Jean-Paul Fréhisse – Lear
C’est un drôle de phénomène. D’une autre époque et pris dans un autre délire, Lear est en retrait par rapport aux autres
personnages. Mais en même temps, ces derniers luis sont très proches. Il leur ressemble, à des degrés divers.
Jean-Luc Piraux – le curé
Mon rôle vient de Gloucester. Un Gloucester qui a fort changé ! Il représente le côté aveugle des principes d’enseignement et d’autorité, une façon d’éduquer les gens, un certain rapport au céleste.
Alain de Neck – introducteur du propos et maître d’hôtel
Mon personnage de raisonneur du début est inspiré par le rôle de Kent. Mais son discours introductif sur la justiceinjustice est composé au départ de textes de Platon. Après, je deviens majordome. Je représente alors l’ordre établi, le
désir que tout se passe comme avant. Je ne suis pas soumis aux mêmes passions que les autres. Je suis le contrepoint.
Valérie-Marie Chadelaud – l’infirmière-serveuse
Mon personnage vient d’Edgar, fils aîné de Gloucester. Injustement chassé par son frère Edmond, il est l’image de l’éternelle victime. Le rôle devient féminin mais l’idée demeure. Je me fais violer par tous les hommes !
Catherine Mestoussis – chanteuse et entraîneuse du groupe
Mon rôle est inspiré par celui de Cordélia. Le personnage n’a plus l fraîcheur de cette dernière, mais conserve sa naïveté
et sa recherche de l’amour.
Michel Berckmans – compositeur et interprète des musiques
J’ai composé la musique au fil du temps, en essayant, sur les conseils de Johan, de ne pas faire la même chose que le
texte, d’ajouter une voix propre, à part. J’ai opté pour des airs de cabaret, des musiques orchestrales, des chants.
AU DEBUT ÉTAIT LEAR, GENESE D’UN DELIRE
Marianne Hansé. En septembre, on a réécrit la pièce de Shakespeare en langage moderne. Et en octobre, on a essayé de
jouer ça. Puis on s’est dit : « Boulechite, on s’emmerde ici ! C’est là qu’on a pété les plombs, qu’on a mis notre tête à
couper en-dessous de la main de Johan. On a gardé le noyau original de la pièce – le drame cruel de l’égoïsme, du pouvoir et de l’amour – et on lui a refait une jeunesse.
Jean Debefve. Le Lear de Shakespeare est perdu dans la lande. En Belgique, c’est pas dans la lande qu’on se perd, mais
dans les cafés…
Didier de Neck. Il a fallu un long travail pour arriver à sortir Lear de son passé. Il arrive dans notre présent avec le
même problème qu’il y a quatre cents ans – un problème de solitude, d’amour, d’injustice. Et il percute de plein fouet
notre réalité. La question qu’on s’est posé avec Johan c’est « Que veut dire Lear aujourd’hui ? » Au début, nous sommes
partis en tous sens. Mais dès qu’on a trouvé la métaphore du café comme métaphore du monde, tous s’est mis en place.

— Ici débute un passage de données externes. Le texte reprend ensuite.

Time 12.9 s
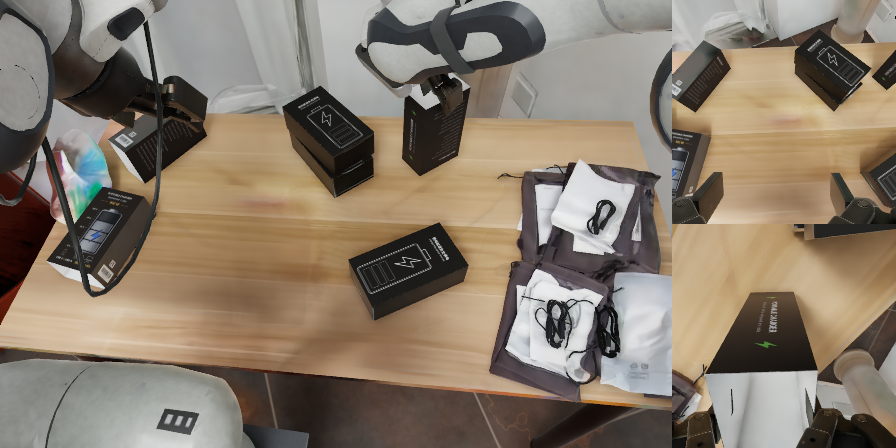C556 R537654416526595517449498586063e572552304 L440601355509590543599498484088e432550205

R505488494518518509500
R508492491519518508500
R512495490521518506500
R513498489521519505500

Johan Dehollander – metteur en scène. Lear est en haut de la pyramide. Il a sa propre notion de la justice. Il est dans
son monde. In ne connaît pas le bas. Le café, c’est le bas. Et il va le découvrir. Les personnages de « King Lear kon
hier » trouvent leur origine dans la pièce de Shakespeare. Mais ils sont entrés en collision avec les mondes de Bunuel,
Hartley, Deutsch, Carver…
ENTRE BRUXELLES ET GAND, RENCONTRE DES MONDES
Didier de Neck. Johan nous a beaucoup montré son monde. Et il est venu vers les nôtres. Mais cette rencontre dépasse
le clivage francophones Flamands. Chacun est en fait allé vers l’autre. Le travail fut avant tout une histoire de gens qui
se rencontrent. Cependant, il y a en Flandre un autre rapport au concret – beaucoup plus intégré à l’art. C’est une chose
qu’on a aussi découverte dans le jeu, en travaillant avec Johan.
Justice, fric, politique, pouvoir, désir d’amour… Les quêtes humaines vont se noyer dans les eaux troubles du quotidien
au fil de « King Lear Kom hier ». La couronne du roi fond. Elle est de glace, comme nos rêves de gloire et de domination. Un vent surréaliste se lève sur la Flandre… Une aventure shakespearienne post-moderne prend corps au Nieuwportteater.